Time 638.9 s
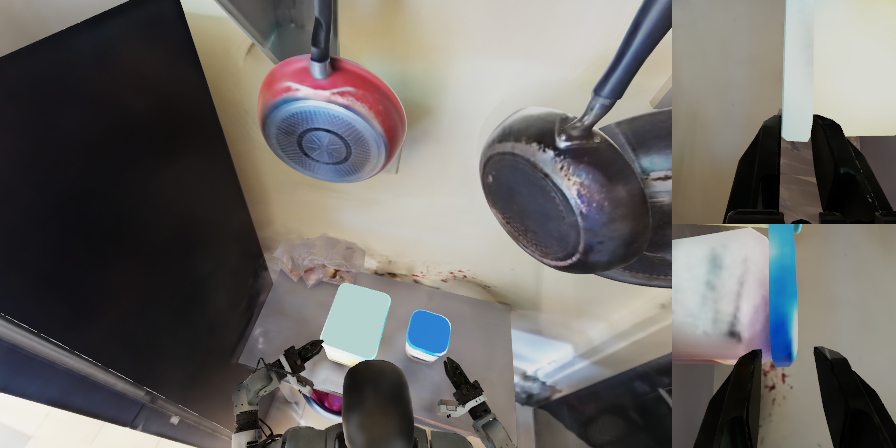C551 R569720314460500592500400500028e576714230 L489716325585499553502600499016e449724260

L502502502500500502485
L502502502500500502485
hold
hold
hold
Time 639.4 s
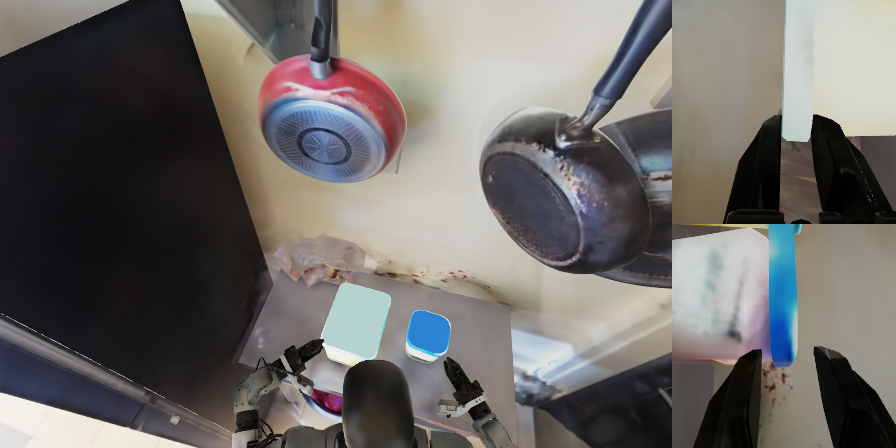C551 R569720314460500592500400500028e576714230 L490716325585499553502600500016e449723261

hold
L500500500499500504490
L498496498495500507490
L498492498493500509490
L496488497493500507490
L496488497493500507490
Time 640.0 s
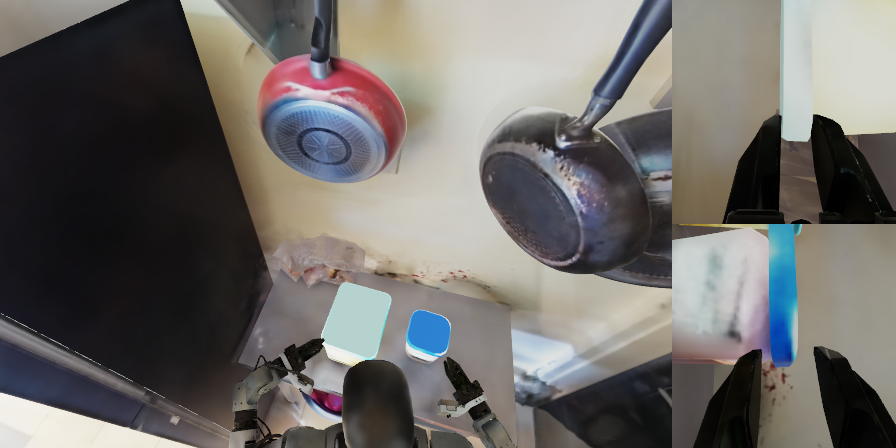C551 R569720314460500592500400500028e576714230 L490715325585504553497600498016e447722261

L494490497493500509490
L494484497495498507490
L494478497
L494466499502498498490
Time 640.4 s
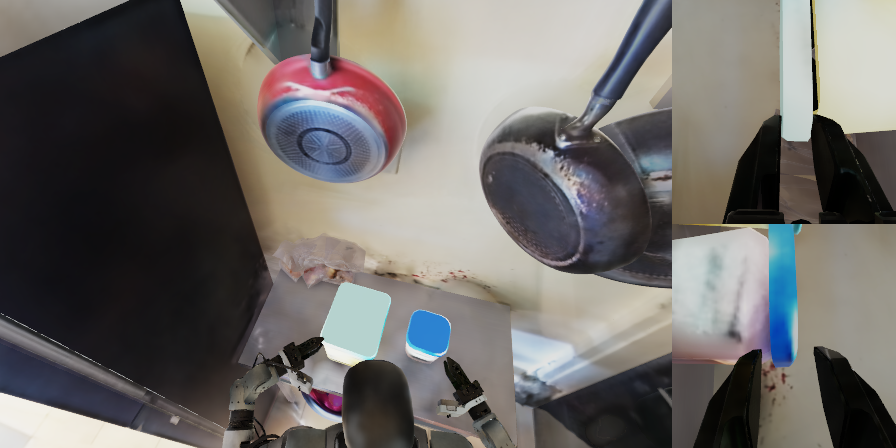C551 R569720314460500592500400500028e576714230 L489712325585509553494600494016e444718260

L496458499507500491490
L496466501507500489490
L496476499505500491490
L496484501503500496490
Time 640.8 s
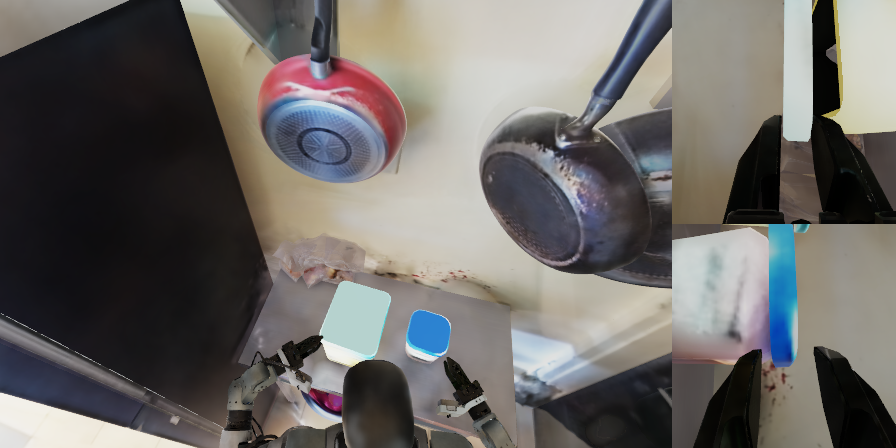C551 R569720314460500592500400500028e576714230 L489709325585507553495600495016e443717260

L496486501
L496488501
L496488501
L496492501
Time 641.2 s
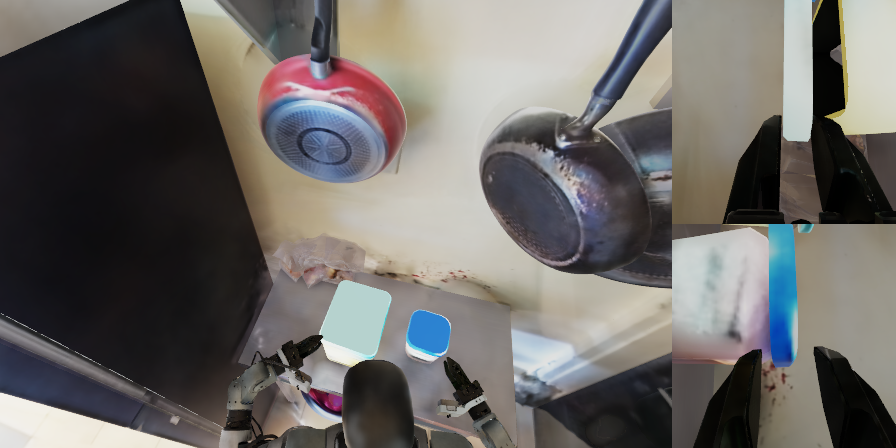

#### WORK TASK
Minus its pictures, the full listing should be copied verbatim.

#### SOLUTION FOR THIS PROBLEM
Time 638.9 s
C551 R569720314460500592500400500028e576714230 L489716325585499553502600499016e449724260

L502502502500500502485
L502502502500500502485
hold
hold
hold
Time 639.4 s
C551 R569720314460500592500400500028e576714230 L490716325585499553502600500016e449723261

hold
L500500500499500504490
L498496498495500507490
L498492498493500509490
L496488497493500507490
L496488497493500507490
Time 640.0 s
C551 R569720314460500592500400500028e576714230 L490715325585504553497600498016e447722261

L494490497493500509490
L494484497495498507490
L494478497
L494466499502498498490
Time 640.4 s
C551 R569720314460500592500400500028e576714230 L489712325585509553494600494016e444718260

L496458499507500491490
L496466501507500489490
L496476499505500491490
L496484501503500496490
Time 640.8 s
C551 R569720314460500592500400500028e576714230 L489709325585507553495600495016e443717260

L496486501
L496488501
L496488501
L496492501
Time 641.2 s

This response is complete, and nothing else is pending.